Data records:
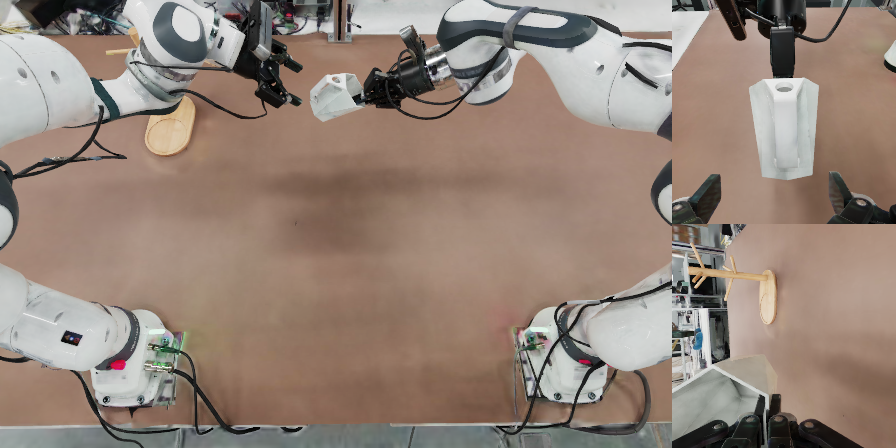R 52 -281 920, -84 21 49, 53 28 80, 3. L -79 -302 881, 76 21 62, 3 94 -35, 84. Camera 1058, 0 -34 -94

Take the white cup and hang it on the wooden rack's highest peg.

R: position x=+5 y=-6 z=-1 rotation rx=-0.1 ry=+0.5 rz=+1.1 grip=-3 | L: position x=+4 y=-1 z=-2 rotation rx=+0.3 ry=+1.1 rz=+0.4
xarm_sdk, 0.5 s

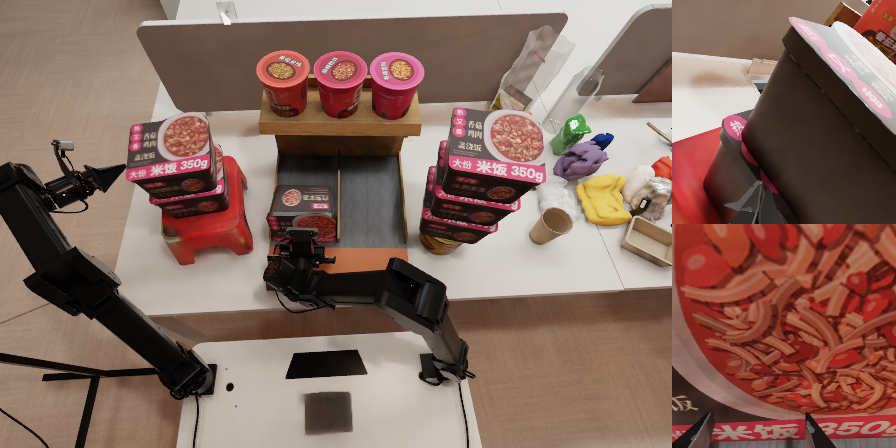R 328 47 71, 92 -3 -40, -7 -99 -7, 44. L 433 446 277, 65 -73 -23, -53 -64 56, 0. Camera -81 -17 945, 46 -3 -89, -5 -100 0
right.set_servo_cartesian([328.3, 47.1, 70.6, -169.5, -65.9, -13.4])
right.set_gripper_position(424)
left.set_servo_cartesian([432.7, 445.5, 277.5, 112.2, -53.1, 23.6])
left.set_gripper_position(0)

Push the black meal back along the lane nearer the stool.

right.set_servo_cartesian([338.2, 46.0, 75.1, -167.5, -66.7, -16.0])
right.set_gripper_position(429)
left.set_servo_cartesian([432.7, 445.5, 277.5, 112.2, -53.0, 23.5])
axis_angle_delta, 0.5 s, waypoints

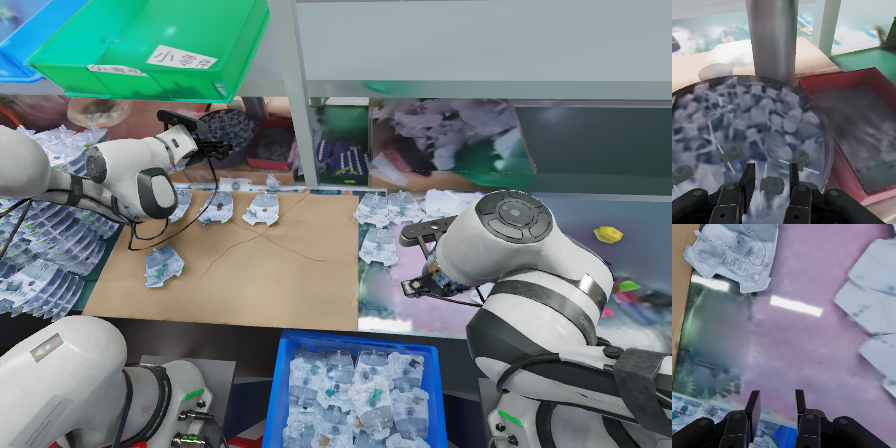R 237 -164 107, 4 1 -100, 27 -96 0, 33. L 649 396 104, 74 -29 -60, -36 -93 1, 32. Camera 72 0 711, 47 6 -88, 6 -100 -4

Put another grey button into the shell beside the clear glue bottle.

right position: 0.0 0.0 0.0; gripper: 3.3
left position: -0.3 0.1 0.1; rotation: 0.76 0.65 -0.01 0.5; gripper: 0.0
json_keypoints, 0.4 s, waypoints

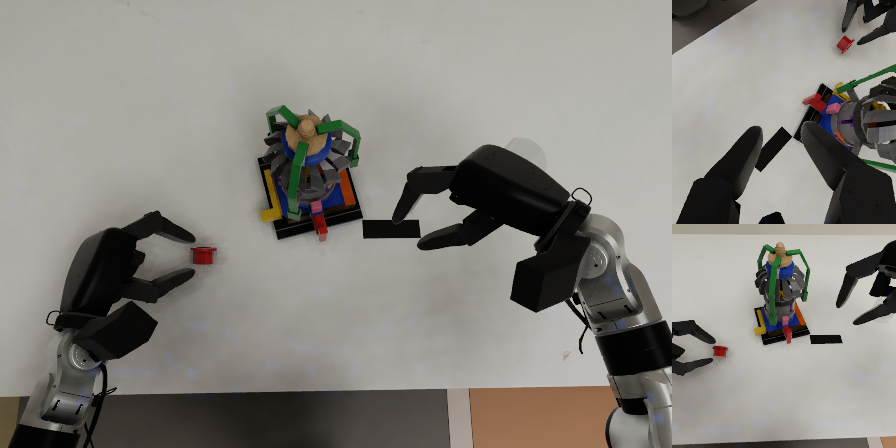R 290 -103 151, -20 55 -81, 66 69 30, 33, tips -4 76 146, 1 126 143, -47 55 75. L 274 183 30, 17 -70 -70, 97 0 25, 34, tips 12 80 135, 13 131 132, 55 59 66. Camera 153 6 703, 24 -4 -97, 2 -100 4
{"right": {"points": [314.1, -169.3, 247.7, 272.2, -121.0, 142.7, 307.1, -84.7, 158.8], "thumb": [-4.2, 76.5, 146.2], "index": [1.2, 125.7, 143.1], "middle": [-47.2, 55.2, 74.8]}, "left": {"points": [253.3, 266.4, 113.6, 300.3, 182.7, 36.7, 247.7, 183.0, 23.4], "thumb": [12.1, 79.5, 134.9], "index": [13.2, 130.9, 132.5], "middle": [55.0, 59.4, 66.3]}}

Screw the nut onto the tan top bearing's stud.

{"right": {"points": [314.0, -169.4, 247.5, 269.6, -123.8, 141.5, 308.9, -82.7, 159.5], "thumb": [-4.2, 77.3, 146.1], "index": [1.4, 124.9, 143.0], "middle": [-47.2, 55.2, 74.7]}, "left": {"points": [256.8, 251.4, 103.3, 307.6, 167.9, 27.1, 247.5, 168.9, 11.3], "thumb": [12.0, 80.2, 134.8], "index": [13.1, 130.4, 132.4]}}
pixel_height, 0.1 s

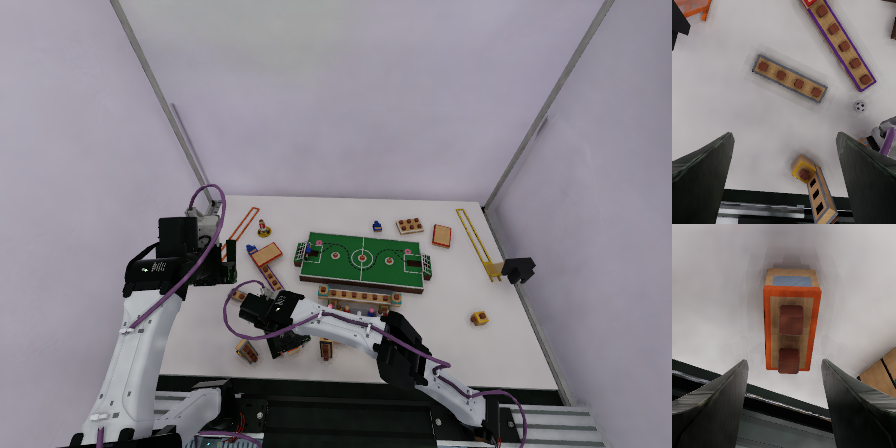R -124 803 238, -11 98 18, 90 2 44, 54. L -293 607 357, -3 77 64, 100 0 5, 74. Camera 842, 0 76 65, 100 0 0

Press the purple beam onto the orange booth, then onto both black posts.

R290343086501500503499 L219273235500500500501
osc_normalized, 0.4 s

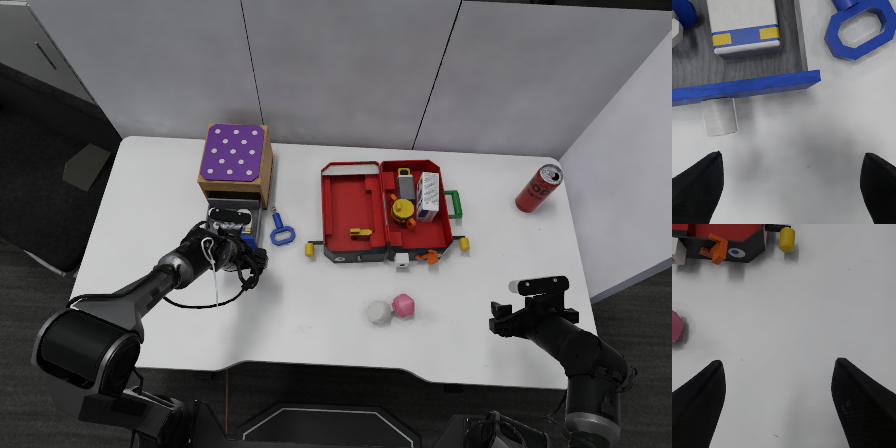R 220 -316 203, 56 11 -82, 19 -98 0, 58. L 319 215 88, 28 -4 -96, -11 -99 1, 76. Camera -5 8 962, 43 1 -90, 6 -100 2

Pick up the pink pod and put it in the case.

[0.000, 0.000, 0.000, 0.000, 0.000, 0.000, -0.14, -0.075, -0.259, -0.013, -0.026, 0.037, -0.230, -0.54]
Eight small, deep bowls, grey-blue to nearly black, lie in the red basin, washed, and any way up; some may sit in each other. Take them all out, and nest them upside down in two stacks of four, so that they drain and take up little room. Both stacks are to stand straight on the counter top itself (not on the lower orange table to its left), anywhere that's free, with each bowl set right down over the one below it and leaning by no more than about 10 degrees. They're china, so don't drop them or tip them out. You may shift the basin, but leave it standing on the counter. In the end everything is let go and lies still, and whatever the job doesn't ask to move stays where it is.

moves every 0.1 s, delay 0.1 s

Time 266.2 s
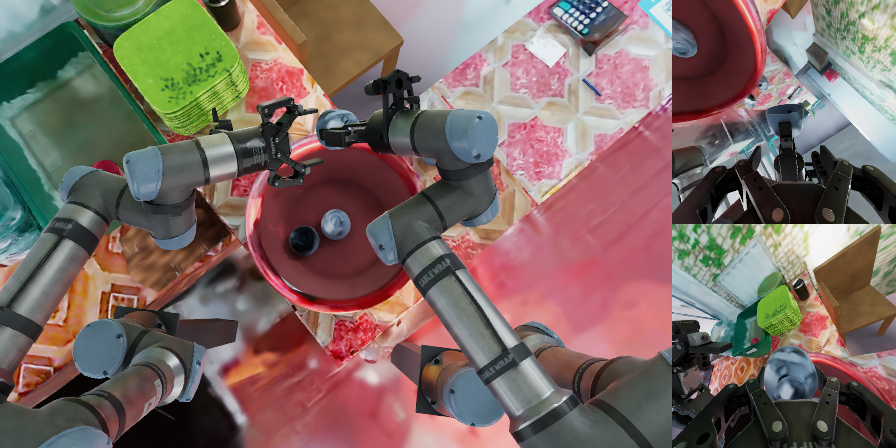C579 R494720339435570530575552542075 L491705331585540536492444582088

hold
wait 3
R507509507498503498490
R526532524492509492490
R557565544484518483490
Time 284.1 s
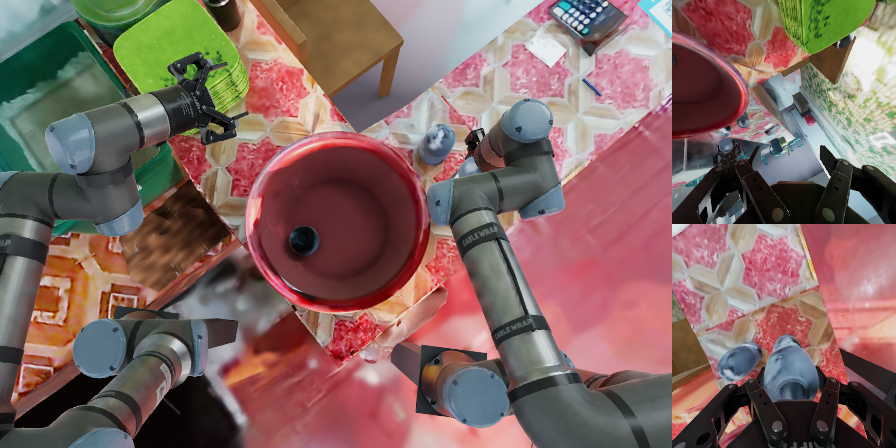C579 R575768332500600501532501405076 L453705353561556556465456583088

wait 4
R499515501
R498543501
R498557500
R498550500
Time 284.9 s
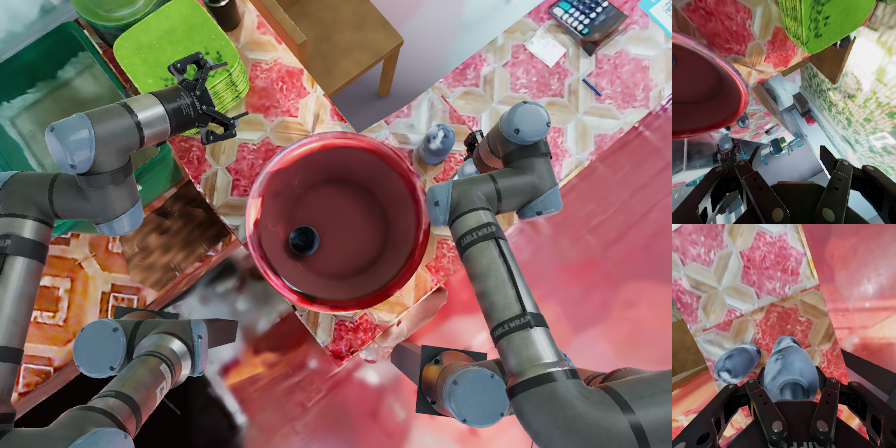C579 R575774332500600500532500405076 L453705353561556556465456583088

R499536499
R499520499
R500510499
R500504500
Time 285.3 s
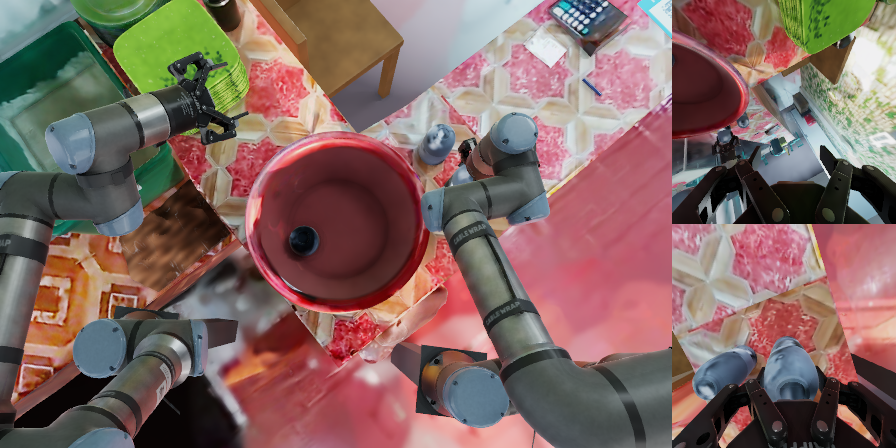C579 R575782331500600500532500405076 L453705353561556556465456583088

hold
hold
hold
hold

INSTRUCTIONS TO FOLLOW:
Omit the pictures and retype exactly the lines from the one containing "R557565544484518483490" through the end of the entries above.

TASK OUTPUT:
R557565544484518483490
Time 284.1 s
C579 R575768332500600501532501405076 L453705353561556556465456583088

wait 4
R499515501
R498543501
R498557500
R498550500
Time 284.9 s
C579 R575774332500600500532500405076 L453705353561556556465456583088

R499536499
R499520499
R500510499
R500504500
Time 285.3 s
C579 R575782331500600500532500405076 L453705353561556556465456583088

hold
hold
hold
hold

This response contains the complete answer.